PICC jumped as much as 8 percent earlier in the session as retail investors who missed out on shares in its $3.1 billion IPO, the largest in Hong Kong in two years, scrambled on board.
Only 7.5 percent of the IPO was open for retail investors, while about 58 percent of the deal was covered by so-called cornerstone investors, including bailed-out U.S. insurer American International Group, who have committed to hold their shares for at least six months.
That allocation resulted in retail investors bidding for 17.5 times more than the number of shares offered, the company said, leaving plenty of individual investors looking to scoop up shares on Friday.
Founded in 1949, PICC is China’s first nationwide insurer, with 2.42 million institutional clients and about 130 million individual customers, exceeding the entire population of Japan.
Investors buying into PICC shares are betting on a continued rise in China’s insurance market, the world’s sixth largest, where life and non-life premiums have recorded 22.1 percent and 24.8 percent growth respectively between 2006 and 2011, according to figures from the country’s insurance regulator.

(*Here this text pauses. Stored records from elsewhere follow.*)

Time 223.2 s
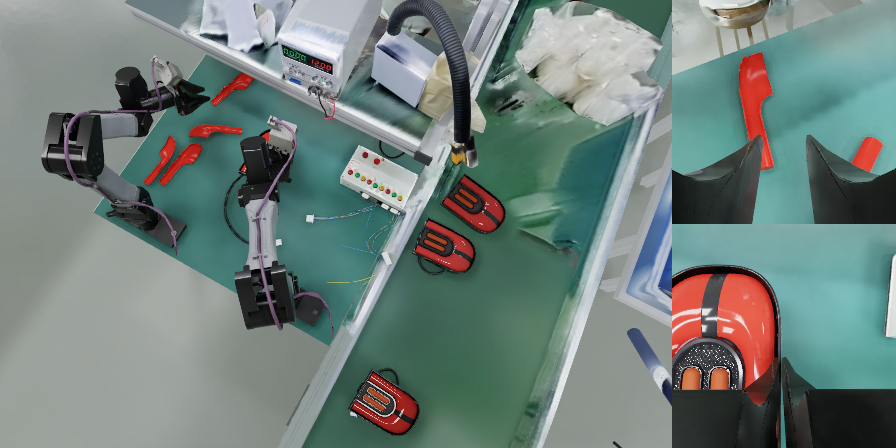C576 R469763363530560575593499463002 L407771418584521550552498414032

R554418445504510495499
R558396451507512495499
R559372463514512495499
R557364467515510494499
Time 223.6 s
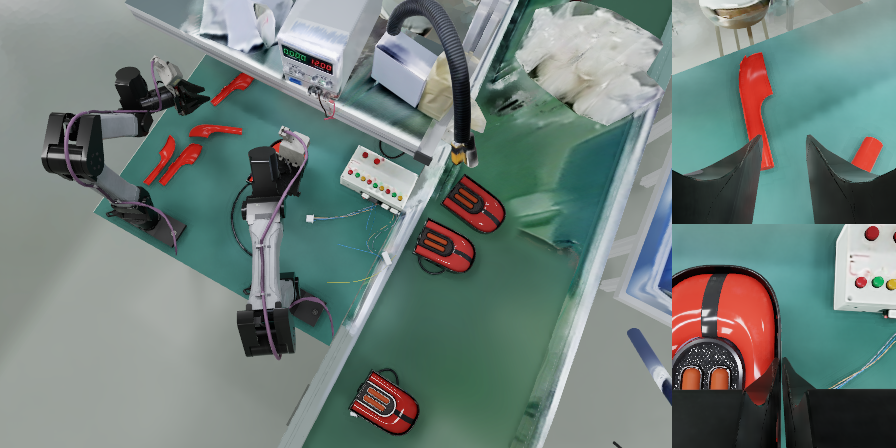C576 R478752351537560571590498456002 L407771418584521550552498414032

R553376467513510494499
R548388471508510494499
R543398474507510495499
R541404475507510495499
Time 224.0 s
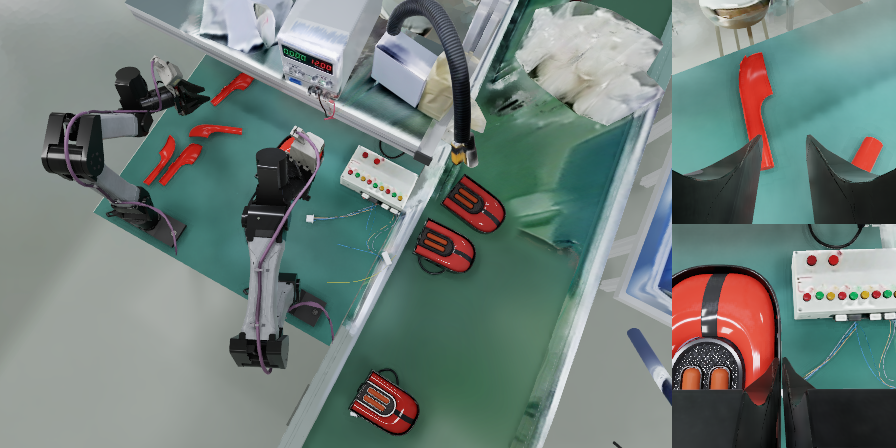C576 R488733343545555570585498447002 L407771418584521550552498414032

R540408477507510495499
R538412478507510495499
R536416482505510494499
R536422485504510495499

Swiss Re forecasts China life insurance premiums to grow 8 percent and non-life insurance premiums to expand 13 percent in 2013, compared with a low single digit forecast for developed markets.
China is also one of the most underdeveloped life insurance markets in the world, with a penetration ratio of just 1.8 percent at the end of 2011, compared with 8.8 percent in Japan and 3.6 percent in the United States, Swiss Re said.

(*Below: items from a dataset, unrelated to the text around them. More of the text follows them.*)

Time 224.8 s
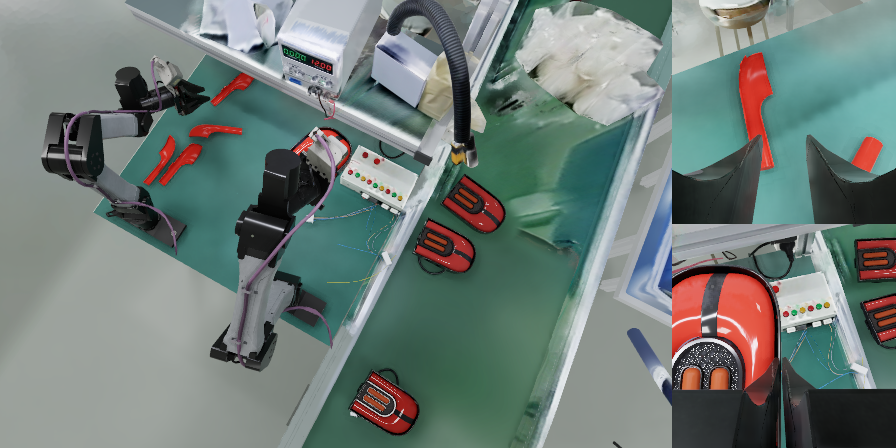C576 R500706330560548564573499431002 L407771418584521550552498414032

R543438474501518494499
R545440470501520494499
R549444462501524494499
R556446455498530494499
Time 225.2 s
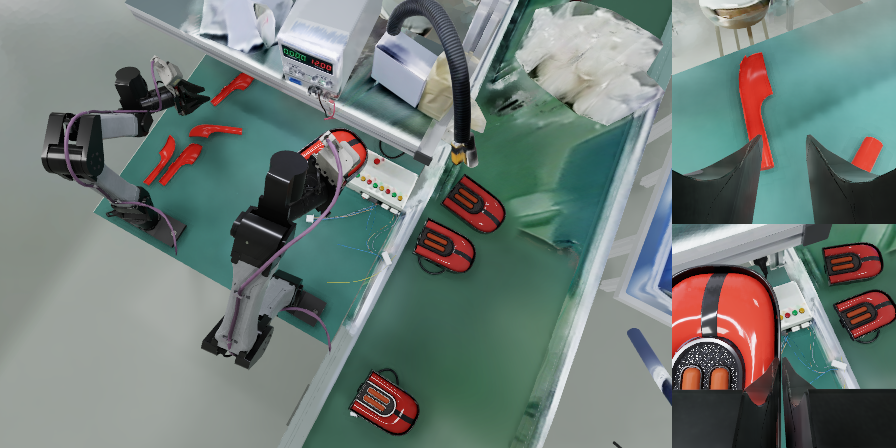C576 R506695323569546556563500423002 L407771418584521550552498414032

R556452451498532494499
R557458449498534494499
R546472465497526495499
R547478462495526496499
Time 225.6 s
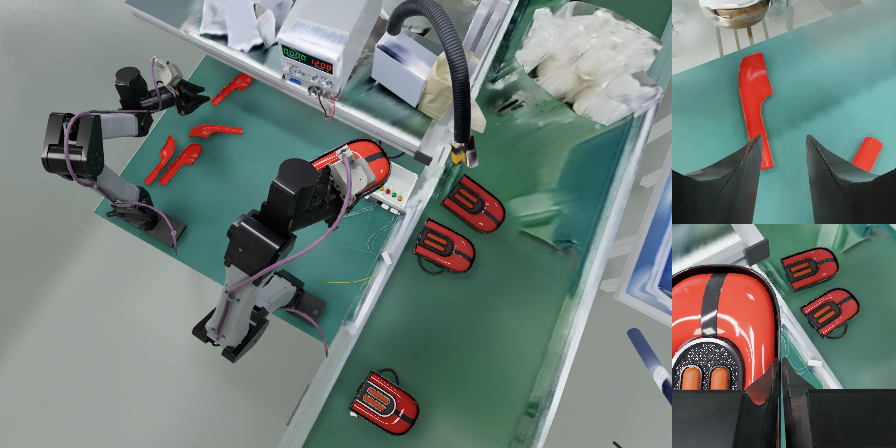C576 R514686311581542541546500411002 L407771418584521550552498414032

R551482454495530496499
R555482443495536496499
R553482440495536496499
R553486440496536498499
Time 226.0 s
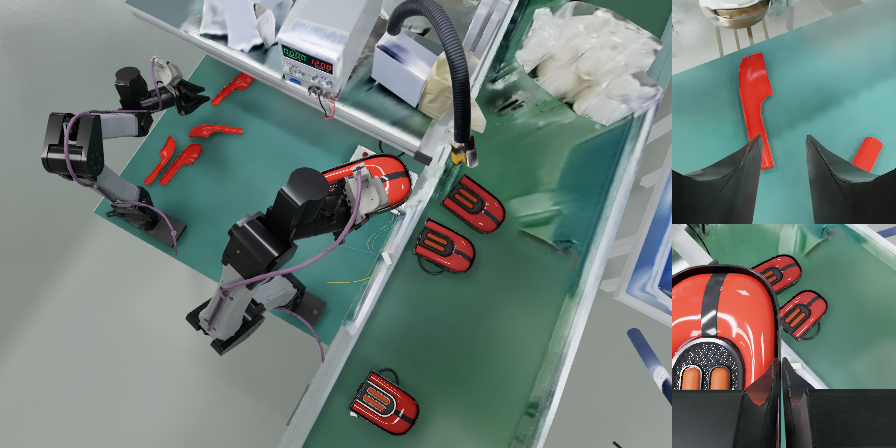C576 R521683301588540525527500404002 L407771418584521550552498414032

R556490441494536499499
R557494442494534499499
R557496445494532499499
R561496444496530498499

“The life part of the business is growing fast and will become a bigger part of the group going forward,” Sally Yim, a senior credit officer at Moody’s Investors Service in Hong Kong. “And the company will require more capital to meet the rapid growth in life insurance.”
Given the tough markets, PICC left nothing to chance to get the offer over the line.
As well as hiring a record 17 banks and securing $1.82 billion in cornerstone commitments, the company also leaned on the auspicious number eight, which is thought to be lucky in China and across much of the region.
Some glimpses of that emerged when the company set the yuan price range of the offer that ended in eight. Last Thursday, PICC held its first media photo opportunity for the IPO, timing the event for 12:58 p.m. to 1:58 p.m.
The following day PICC called the media conference between 4:48 pm to 5:58 pm and then the IPO itself was priced at HK$3.48, again emphasizing the importance of the number.
“It’s solely coincidence,” PICC’s Wu said, after gifting Hong Kong exchange officials a golden elephant and a golden bull, both symbols of good luck and prosperity.
Despite the late boost to deal volumes from PICC, new listings in Hong Kong are down 63 percent in 2012, according to Thomson Reuters data.
PICC priced the IPO shares at HK$3.48 each, near the bottom of its marketing range. On Friday the shares closed at HK$3.72, up 6.9 percent, while the benchmark Hang Seng index lost 0.3 percent.
“The prices we saw today reflect people’s confidence and expectations in us,” PICC Group’s Chairman Wu Yan said during a ceremony at the Hong Kong stock exchange. “Everyone has the same confidence in us as we have in ourselves.”
The gains were a rare success in a difficult capital markets environment in Hong Kong, where some IPO hopefuls have delayed offers or sharply scaled back fund raising plans.
PICC was the top Hong Kong IPO since AIA Group Ltd’s $20.5 billion offer in 2010 and No. 2 IPO in Asia-Pacific ex-Japan’s in 2012 after Malaysian plantation company Felda Global Ventures Holdings $3.3 billion deal.
Across the region, only the Southeast Asian markets of Malaysia, Philippines and Thailand have seen a surge in IPO issuance, with volumes down more than 60 percent in China and South Korea and 40 percent in Singapore.
China International Capital Corp (CICC), Credit Suisse Group AG, Goldman Sachs Group Inc and HSBC Holdings Plc acted as sponsors of the IPO.